Podcast: Felicia Marcus, California State Water Resources Control Board

November 14, 2016

Felicia Marcus has one big job – one few would ever covet.

She’s the chairwoman of California’s State Water Resources Control Board.

The New York Times has called her “the face of California’s crackdown on water abusers.” And a “drought celebrity.”

Her board implements both federal and state laws regarding drinking water and water quality.

It enforces water rights laws; sets statewide water quality, drinking water and water rights policy; and decides water rights disputes.

Like I said, tasks few would covet being responsible for anywhere right now – not to mention in the thirstiest state of our nation.

This woman brings tenacity, candor and doggedness to water, and I’m thrilled to have her as our next guest of freshwater Talk.

Take a look at a sampling of our conversation below, and listen to the full episode above. Next month, we’ll look at some of the best moments during another full year of freshwater Talk.

Q: What in the world made you accept this position?

A: It’s a great opportunity. I’ve worked in and around water in Northern California and Southern California at the federal level and at the local level and in the water supply issues, Bay Delta issues and in water quality. So at this point in my career, it was a great opportunity to put myself where my mouth has been and try to do some good with an administration that really wants to do stuff.

Q: You’ve become known as a pretty big supporter of local approaches to water management.
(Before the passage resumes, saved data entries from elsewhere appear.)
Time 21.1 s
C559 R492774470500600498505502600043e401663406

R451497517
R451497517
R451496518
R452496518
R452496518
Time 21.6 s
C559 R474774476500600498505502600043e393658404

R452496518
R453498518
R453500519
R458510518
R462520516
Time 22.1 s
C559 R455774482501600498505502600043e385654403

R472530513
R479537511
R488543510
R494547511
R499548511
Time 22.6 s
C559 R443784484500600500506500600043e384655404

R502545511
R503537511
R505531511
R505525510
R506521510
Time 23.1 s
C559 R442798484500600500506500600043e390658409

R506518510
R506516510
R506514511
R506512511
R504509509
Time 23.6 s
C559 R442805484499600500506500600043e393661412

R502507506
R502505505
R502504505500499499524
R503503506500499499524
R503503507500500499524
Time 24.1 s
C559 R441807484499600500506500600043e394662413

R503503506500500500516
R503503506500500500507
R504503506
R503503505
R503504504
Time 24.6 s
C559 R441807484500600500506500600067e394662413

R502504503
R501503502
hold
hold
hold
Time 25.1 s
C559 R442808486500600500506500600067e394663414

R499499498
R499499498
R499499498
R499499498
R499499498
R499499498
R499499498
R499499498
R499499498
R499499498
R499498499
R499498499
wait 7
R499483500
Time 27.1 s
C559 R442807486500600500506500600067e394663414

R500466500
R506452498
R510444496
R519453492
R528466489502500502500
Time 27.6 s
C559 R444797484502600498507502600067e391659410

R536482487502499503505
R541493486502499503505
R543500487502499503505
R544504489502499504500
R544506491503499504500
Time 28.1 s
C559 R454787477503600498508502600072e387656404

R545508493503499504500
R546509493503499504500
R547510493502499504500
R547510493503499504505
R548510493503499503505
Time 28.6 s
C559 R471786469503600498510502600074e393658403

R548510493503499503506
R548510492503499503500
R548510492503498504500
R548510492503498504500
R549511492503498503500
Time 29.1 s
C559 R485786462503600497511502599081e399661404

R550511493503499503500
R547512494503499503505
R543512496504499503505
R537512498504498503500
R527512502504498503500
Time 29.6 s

How does local management really begin to work in these settings that have such different characters?

A: That’s part of the reason why local management makes sense. But in some ways, it’s about redefining local. I don’t think we need top-down state control, but I do think we need a more consolidated, local conversation about how water moves through geographies and different stages of use.

Q: The Sustainable Groundwater Management Act is huge. It’s groundbreaking. Again, a lot of really great words written on paper. We have to make that through line happen in the applied world. What role do you see this improved and improving water accounting, tracking and reporting play? What type of opportunities does that open up for California going forward?

A: We have had a paucity of data at a scale that could allow people to come up with those multiple benefit solutions across jurisdictions or silos. So having some basic information about surface water, let alone the information about groundwater, allows us to even have a conversation about how we might be able to do things better, whether it’s implementing our water rights system above ground or below. I just think knowing about what we’re talking about is a better foundational base for discourse about how to use water wisely.

Q: Shifting gears to algal blooms. They are starting to pop up more and more in California. How are you looking at understanding those and ultimately figuring out how to manage those?

A: We’re starting to look at it much more closely. There are certain areas where they were relatively more common because of the nutrient load in a given place, even a natural nutrient load, not something that hadn’t been regulated, and a combination of shallow water and warm temperatures. But as we’ve seen an exploding number of them seemingly in the ocean and in water bodies because of the combination of low water levels due to drought and record high temperatures at the same time, we realize we need to take a more proactive approach. There are some areas where they regularly apply algicides at certain times of year, and that’s usually a hard fought issue at a local level. Sometimes people know to just stay out of the water at certain times of year, but the scale at which we’re seeing means we need to double down on thinking about it and may need to address our standard.

Q: What would you be doing if you weren’t doing this job?

A: That’s a good question. I’ve done so many different things. It’s hard to know. I’m not sure what I would have done next. I might have gone back into local government if I had gone back to Los Angeles in a local agency. I actually am more of an operations person than a regulator. I like doing stuff and working with people who are doing things, whether it’s a sewage treatment plant or stormwater capture. I spent seven years at the Trust for Public Land with people who were creating these amazing miracles of folks reaching across unusual divides and creating parks and playgrounds and saving farms and doing all kinds of things with the land, which does tend to bring out the best in people. So I’d probably be doing something like that. But I think having an operations mindset is a good thing in a regulator because it helps keep me humble about the role of regulators.